Researchers identified multiple vulnerabilities in connected systems in BMW models
The recent set of vulnerabilities (14 in total) found by the researchers at China’s Tencent Keen Security Lab are yet another example of how important it is to ensure that the in-vehicle software is not tampered with after it leaves the factory.
Many oversights that were common mistakes in the past (hard-coded keys and passwords, open ports) are becoming less prevalent and can be fixed relatively easily before they pose a threat. However, in-memory vulnerabilities in the logic and memory configurations of the software are often “waiting” to be exploited, unnoticed by the best of test suites. Moreover, as the complexity of automotive systems grows, the OEM has to rely on 3rd-party software, with minimal control over its quality. Bluetooth, USB, Ethernet and cellular interface drivers, and entire operating systems such as Linux and QNX, are all being developed by 3rd parties, and they are prone to in-memory vulnerabilities as they have to interact with the outside world via allocated memory (“buffers” – as in the infamous “buffer-overflow” scenarios). Zero-day in-memory vulnerabilities are lurking in these software stacks, and can be exploited repeatedly, as the firmware cannot be cleared of the danger as quickly as the victim of an attack – manufacturer, Tier1 or other vendor – would like.

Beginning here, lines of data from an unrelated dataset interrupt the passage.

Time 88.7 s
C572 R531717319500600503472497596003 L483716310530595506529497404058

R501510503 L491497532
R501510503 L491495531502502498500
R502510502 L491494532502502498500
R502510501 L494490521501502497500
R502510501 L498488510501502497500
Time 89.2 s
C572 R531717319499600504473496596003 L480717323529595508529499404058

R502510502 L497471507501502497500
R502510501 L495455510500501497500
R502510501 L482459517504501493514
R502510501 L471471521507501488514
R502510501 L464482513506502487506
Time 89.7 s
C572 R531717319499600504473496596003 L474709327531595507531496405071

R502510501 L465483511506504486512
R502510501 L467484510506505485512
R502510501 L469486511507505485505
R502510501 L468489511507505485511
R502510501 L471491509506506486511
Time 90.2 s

In this research, Keen Labs engineers were able to find vulnerabilities in protocol stacks (Bluetooth, WiFi, Cellular, OBD-II) that pose the most critical attack surface, as they allow remote control of the Electronic Control Unit (ECU), and from there, hijacking of the entire vehicle. Such an attack, based on reverse-engineering research, can threaten an entire fleet, when used in combination with a high-power rouge cellular tower or a rouge WiFi device near a crowded parking lot or major intersection.

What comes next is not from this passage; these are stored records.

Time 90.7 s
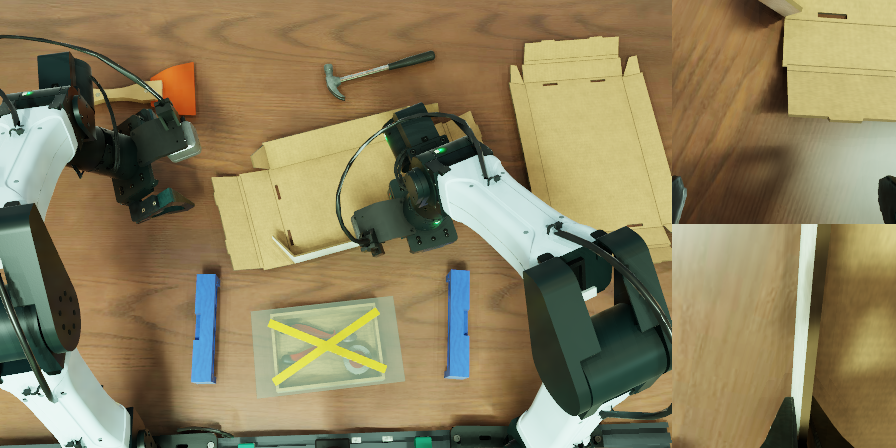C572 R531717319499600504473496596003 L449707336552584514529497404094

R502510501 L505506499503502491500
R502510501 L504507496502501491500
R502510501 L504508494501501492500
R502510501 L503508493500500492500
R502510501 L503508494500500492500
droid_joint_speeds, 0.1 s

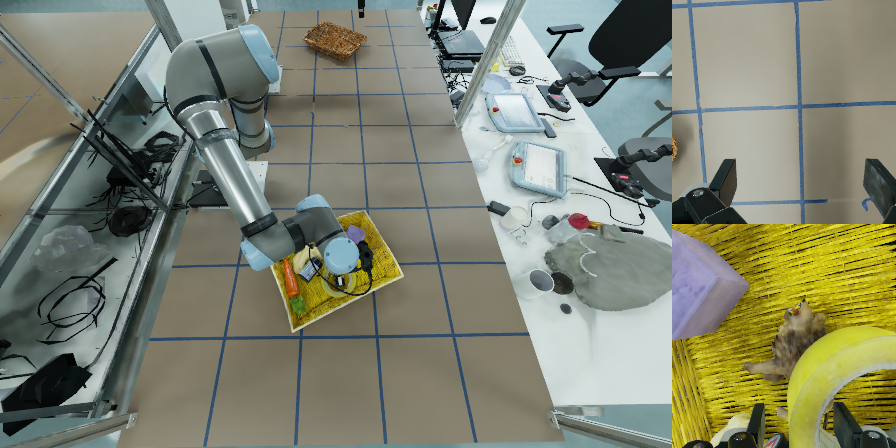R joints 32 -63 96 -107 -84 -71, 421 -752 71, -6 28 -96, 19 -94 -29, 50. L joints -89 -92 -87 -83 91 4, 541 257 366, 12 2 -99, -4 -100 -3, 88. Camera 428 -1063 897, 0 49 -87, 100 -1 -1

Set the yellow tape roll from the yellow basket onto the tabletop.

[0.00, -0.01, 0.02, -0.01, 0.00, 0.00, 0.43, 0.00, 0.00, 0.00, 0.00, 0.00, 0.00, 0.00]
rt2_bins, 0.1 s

Sealing ECUs according to their factory settings and, more specifically, using Control Flow Integrity (CFI), is the only effective approach to stopping hackers from reaching safety-critical parts of the vehicle. It has become a high-priority task to find appropriate counter-measures, in light of the time and effort that researchers (and attackers) invest in analyzing control units, deriving ways to bypass static mechanisms such as stack canaries and ASLR, and finding in-memory corruptions.
What can be done?
This researh shows that gateways are not enough as a security measure that separates the safety-critical ECUs from the other ECUs in a vehicle. The Gateway must allow certain messages to pass from the “external” (Telematics/Infotainment/OBD-II) side to the sensitive safety-critical side, in order to support diagnostics services (as detailed in the Tencent report) and a slew of other 21st-century services such as self-parking and battery recharging. And Gateways, after all, are ECUs themselves, vulnerable to the same type of attacks as other controllers. In the case discussed here, there was no need to attack the Gateway in order to transmit harmful messages, but it would have been possible.
Solutions such as cloud-based continual updates and Intrusion-Detection Systems would not be effective in blocking attempts to use these attack vectors.
The Autonomous Security protection provided by Karamba would harden the ECUs and authenticate the messaging between them, so that the vehicle remains safe.
This latest research took a long time to complete, and significant vulnerabilities were found. The cybersecurity industry is working as a whole to help protect the cars we are driving, and with the promise of Autonomous Vehicles increasing the stakes, critical prevention technologies are emerging to enhance the automotive protection stack with in-vehicle solutions.